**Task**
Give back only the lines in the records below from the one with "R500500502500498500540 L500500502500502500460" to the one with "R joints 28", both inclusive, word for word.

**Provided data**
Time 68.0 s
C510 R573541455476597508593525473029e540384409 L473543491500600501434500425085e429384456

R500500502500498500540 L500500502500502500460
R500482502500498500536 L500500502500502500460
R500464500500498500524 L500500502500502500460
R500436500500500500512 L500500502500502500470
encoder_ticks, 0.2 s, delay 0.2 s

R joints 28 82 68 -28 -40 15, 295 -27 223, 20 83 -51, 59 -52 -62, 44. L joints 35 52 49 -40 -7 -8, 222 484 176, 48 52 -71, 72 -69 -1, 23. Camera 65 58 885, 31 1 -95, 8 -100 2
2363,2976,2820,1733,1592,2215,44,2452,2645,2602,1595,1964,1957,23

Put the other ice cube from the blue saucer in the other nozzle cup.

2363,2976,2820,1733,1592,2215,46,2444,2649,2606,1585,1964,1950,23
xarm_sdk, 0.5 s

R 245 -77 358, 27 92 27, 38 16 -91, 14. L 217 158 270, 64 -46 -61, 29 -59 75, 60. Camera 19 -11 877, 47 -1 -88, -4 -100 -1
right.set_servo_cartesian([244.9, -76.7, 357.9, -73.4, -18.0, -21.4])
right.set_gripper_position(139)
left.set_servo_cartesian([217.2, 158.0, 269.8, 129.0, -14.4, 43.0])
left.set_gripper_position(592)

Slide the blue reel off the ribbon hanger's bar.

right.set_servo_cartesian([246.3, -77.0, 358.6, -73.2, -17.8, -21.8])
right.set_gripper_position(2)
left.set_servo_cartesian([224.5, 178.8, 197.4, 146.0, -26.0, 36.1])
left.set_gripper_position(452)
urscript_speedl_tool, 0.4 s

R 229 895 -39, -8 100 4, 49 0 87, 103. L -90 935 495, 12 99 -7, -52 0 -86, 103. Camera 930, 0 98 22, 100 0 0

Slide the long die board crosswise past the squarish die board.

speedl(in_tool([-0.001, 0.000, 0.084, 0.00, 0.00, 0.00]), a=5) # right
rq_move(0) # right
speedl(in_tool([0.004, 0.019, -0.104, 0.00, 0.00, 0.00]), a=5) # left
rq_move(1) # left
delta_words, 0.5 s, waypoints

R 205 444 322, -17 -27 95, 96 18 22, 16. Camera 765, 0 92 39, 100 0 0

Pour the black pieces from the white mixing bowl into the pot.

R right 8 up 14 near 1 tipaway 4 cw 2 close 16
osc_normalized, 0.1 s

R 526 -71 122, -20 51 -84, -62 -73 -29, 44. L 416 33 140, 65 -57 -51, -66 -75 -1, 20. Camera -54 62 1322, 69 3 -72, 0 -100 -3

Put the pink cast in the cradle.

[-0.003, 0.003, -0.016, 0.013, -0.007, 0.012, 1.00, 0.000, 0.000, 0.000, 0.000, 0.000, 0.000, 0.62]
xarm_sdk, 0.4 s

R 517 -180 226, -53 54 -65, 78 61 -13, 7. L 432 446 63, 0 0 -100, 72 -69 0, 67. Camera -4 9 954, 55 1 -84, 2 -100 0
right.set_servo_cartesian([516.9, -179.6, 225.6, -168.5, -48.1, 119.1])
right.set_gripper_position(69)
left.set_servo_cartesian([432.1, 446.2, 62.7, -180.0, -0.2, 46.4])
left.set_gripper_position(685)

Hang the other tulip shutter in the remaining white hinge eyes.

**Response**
R500500502500498500540 L500500502500502500460
R500482502500498500536 L500500502500502500460
R500464500500498500524 L500500502500502500460
R500436500500500500512 L500500502500502500470
encoder_ticks, 0.2 s, delay 0.2 s

R joints 28 82 68 -28 -40 15, 295 -27 223, 20 83 -51, 59 -52 -62, 44. L joints 35 52 49 -40 -7 -8, 222 484 176, 48 52 -71, 72 -69 -1, 23. Camera 65 58 885, 31 1 -95, 8 -100 2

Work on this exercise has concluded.